Shrimp scampi, shrimp newburg, shrimp paella, coconut shrimp, shrimp and cashews--there are myriads of dishes that highlight the versatility of shrimp. Frozen shrimp has found its way into almost every household freezer as one of the few seafoods that does not turn into mush when frozen. Many times, people think they are buying fresh shrimp from their grocery store but are actually buying frozen shrimp the fishmonger has thawed for the display case. Look for shrimp sized at least at 36 to 40 count per pound, preferably raw. Any smaller than that and you are dealing with salad shrimp, which are fine, just tiny and impossible to peel.
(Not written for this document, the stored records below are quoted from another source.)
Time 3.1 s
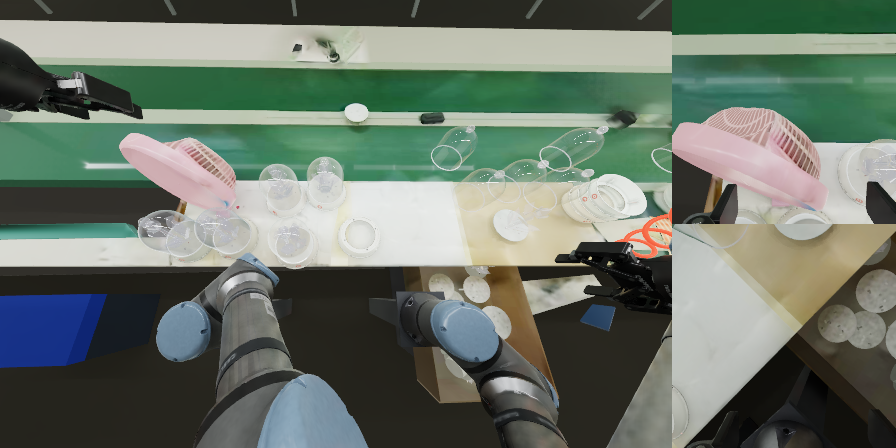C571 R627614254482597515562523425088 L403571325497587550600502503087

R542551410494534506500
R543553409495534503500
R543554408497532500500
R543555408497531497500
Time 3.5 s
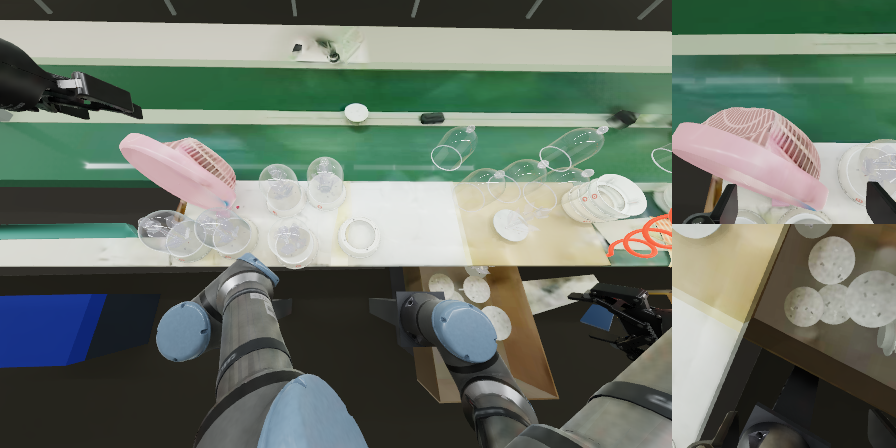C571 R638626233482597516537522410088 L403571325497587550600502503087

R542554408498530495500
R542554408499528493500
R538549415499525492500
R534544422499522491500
Do a little math yourself and make sure that the thawed shrimp is not more expensive than the frozen packages, in which case the frozen will be fresher and cheaper.
Empty the package of frozen shrimp into a container of cold tap water. Let it sit for 10 minutes before adding fresh tap water. Within about 30 minutes, the shrimp should be thawed enough to peel.
Peel the thawed shrimp. By grasping the tiny little feet on the bottom and pulling up, the whole skin should peel off with the exception of the tail. Pull on the tip of the tail and it should slide off easily. If you notice the shrimp smells like ammonia or is mushy, discard it. If the shrimp was frozen properly, there should be no fishy smell.
Squeeze a little fresh lemon juice over the shrimp and discard the shells. They will smell up your kitchen quickly if not removed. Cover the shrimp and refrigerate it if you're not using them immediately.
The shrimp are ready for any recipe that calls for fresh or frozen shrimp.
It is recommended that they be used within six hours of being thawed as they are highly perishable.
At no time before cooking should they be left out of refrigeration for more than 10 to 15 minutes.